Thirteen years after the Defense of Marriage Act breezed through Congress with bipartisan support, a series of new federal lawsuits threatens to overturn the 1996 law and force the federal government – and perhaps every state – to recognize “gay marriage.”
WASHINGTON (BP)–Thirteen years after the Defense of Marriage Act breezed through Congress with bipartisan support, a series of new federal lawsuits threatens to overturn the 1996 law and force the federal government – and perhaps every state – to recognize “gay marriage.”

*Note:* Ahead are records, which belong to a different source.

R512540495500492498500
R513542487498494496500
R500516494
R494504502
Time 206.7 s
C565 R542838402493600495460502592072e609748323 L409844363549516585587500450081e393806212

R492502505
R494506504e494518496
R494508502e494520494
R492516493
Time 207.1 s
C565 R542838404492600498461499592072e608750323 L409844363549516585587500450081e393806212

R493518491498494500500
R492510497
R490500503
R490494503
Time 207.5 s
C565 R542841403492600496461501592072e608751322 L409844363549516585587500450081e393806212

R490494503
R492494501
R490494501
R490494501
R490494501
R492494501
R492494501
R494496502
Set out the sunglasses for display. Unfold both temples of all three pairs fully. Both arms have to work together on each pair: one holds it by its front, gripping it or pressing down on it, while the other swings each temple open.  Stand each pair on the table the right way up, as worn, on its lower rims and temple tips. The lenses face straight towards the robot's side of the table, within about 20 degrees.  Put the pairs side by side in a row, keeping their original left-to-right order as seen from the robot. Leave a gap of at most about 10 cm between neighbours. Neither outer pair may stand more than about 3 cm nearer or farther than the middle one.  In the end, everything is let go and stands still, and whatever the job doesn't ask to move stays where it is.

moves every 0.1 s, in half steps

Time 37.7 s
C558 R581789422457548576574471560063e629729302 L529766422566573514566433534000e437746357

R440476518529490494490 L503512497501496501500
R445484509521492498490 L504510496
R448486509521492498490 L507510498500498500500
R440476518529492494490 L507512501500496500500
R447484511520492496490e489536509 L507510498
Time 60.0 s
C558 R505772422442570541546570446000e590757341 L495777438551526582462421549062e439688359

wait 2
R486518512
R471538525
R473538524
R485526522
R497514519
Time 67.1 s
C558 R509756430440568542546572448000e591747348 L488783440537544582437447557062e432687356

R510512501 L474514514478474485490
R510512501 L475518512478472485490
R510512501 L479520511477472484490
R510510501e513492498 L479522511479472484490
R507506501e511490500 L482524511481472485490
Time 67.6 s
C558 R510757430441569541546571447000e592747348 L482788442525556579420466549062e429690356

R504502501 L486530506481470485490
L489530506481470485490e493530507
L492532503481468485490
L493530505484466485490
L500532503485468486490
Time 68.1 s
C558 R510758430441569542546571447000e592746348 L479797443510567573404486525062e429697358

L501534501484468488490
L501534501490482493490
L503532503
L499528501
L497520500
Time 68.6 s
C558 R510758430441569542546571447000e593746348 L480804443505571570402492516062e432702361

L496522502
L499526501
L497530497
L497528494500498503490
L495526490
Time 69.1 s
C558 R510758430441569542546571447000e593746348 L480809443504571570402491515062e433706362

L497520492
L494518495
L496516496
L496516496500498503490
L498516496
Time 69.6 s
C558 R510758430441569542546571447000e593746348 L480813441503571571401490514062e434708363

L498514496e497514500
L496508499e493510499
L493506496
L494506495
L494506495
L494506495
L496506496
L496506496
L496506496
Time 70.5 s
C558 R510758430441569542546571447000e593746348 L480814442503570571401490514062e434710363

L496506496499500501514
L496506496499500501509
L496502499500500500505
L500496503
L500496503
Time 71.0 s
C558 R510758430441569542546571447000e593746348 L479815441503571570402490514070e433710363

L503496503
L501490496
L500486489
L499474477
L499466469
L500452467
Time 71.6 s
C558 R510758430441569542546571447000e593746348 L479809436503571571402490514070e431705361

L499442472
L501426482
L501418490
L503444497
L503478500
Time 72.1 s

The law may be obscure to many Americans but it’s at the heart of an ongoing cultural and legal battle over the future of “gay marriage” in America. And, while homosexual groups for years shied away from going to court over the matter out of fear of a negative Supreme Court ruling, they now believe they have momentum, and three lawsuits have been filed against the law in the past seven months – two of which have the full backing of the leading “gay marriage” groups. Massachusetts filed one of them.
Complicating matters for the law’s supporters is the fact that the Obama administration – which opposes the Defense of Marriage Act – is in charge of defending it in federal court.
If any of the suits are successful, America would become the eighth country in the world not only to allow “gay marriages” in jurisdictions within its borders but also to recognize them.
Signed by President Clinton in 1996, the law has two parts: 1) it gives states the option not to recognize another state’s “gay marriages” and 2) it prevents the federal government from recognizing such relationships. It passed by margins of 84-15 in the Senate and 342-67 in the House at a time when no state recognized “gay marriage,” although Hawaii was threatening to do so. Since then, six states have legalized it.
“There’s obviously a desire on behalf of the homosexual activists to take down the federal definition of marriage because it stands in the way of their ultimate goal, which is to impose same-sex marriage on the entire country,” Brian Raum, an attorney with the Alliance Defense Fund, which opposes “gay marriage,” told Baptist Press.